We also can't simply do a two-group comparison and get a result like 'correlational studies always double the effect on average, so to correct, just halve the effect and then see if that is still statistically-significant', which is something you can do with, say, blinding or publication bias because it turns out to not be that conveniently simple - it's not an issue of researchers predictably biasing ratings toward the desired higher outcome or publishing only the results/studies which show the desired results. The randomized experiments seem to turn in larger, smaller, or opposite-signed results at, well, random.

This is a similar problem as with the Reproducibility Project: we would like the replications of the original psychology studies to tell us, in some sense, how 'trustworthy' we can consider psychology studies in general. But most of the methods seem to diagnose lack of power as much as anything (the replications were generally powered 80%+, IIRC, which still means that a lot will not be statistically-significant even if the effect is real). Using Bayes factors is helpful in getting us away from p-values but still not the answer.

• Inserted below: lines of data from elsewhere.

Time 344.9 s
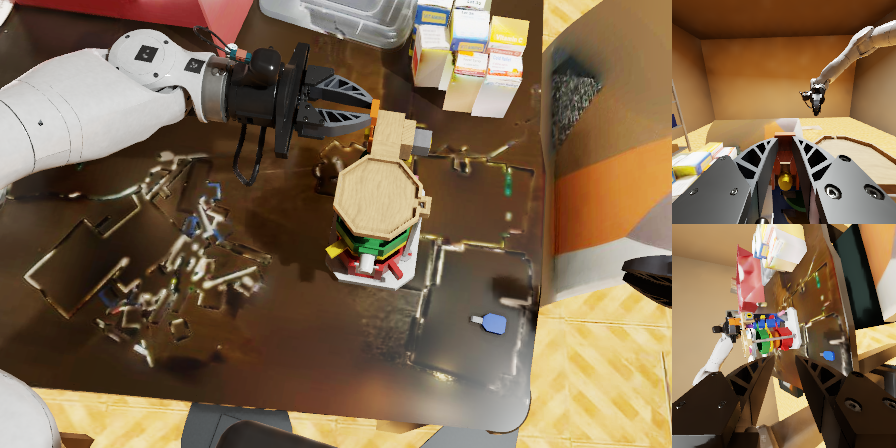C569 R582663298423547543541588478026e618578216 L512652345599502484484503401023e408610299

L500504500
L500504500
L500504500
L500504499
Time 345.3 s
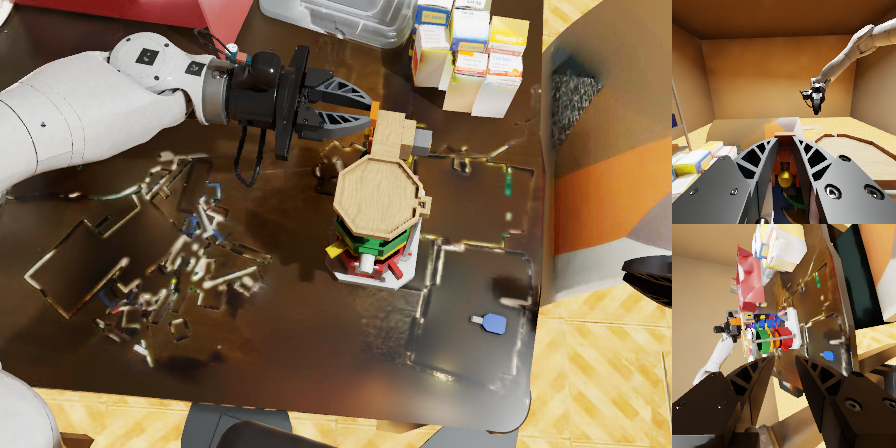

It might help to think about what is going on in a generative sense. What do I think creates these results? I would have to say that the results are generally being driven by a complex causal network of genes, biochemistry, ethnicity, SES, varying treatment methods etc which throws up an even more complex & enormous set of multivariate correlations (which can be either positive or negative), while effective interventions are few & rare (likewise, can be both positive or negative) but drive the occasional correlation as well. When a correlation is presented by a researcher as an effective intervention, it might be drawn from the large set of pure correlations or it might have come from the set of causals. It is unlabeled and we are ignorant of which group it came from. There is no oracle which will tell us that a particular correlation is or is not causal (that would make life too easy), but then (in this case) we can test it, and get a (usually small) amount of data about what it does in a randomized setting. How do we analyze this?

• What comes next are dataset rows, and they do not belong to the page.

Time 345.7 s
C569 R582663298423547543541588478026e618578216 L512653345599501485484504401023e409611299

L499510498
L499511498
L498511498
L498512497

I would say that what we have here is something quite specific: a mixture model. Each intervention has been drawn from a mixture of two distributions, all-correlation (with a wide distribution allowing for many large negative & positive values) and causal effects (narrow distribution around zero with a few large values), but it's unknown which of the two it was drawn from and we are also unsure what the probability of drawing from one or the other is. (The problem is similar to my earlier noisy polls: modeling potentially falsified poll data.)

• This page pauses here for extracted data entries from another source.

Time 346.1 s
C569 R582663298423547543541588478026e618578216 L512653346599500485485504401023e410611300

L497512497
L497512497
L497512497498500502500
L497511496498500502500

So when we run a study-pair through this, then if they are not very discrepant, the posterior estimate shifts towards having drawn from the causal group in that case - and also slightly increases the overall estimate of the probability of drawing from the causal group; and vice-versa if they are heavily discrepant, in which case it becomes much more probable that there was a draw from the correlational group, and slightly more probable that draws from the correlation group are more common. At the end of doing this for all the study-pairs, we get estimates of causal/correlation posterior probability for each particular study-pair (which automatically adjusts for power etc and can be further used for decision-theory like 'does this reduce the expected value of the specific treatment of exercise to <=$0?), but we also get an overall estimate of the switching probability - which tells us in general how often we can expect tested correlations like these to be causal.

I think this gives us everything we want. Working with distributions avoids the power issues, for any specific treatment we can give estimates of being causal, we get an overall estimate as a clear unambiguous probability, etc.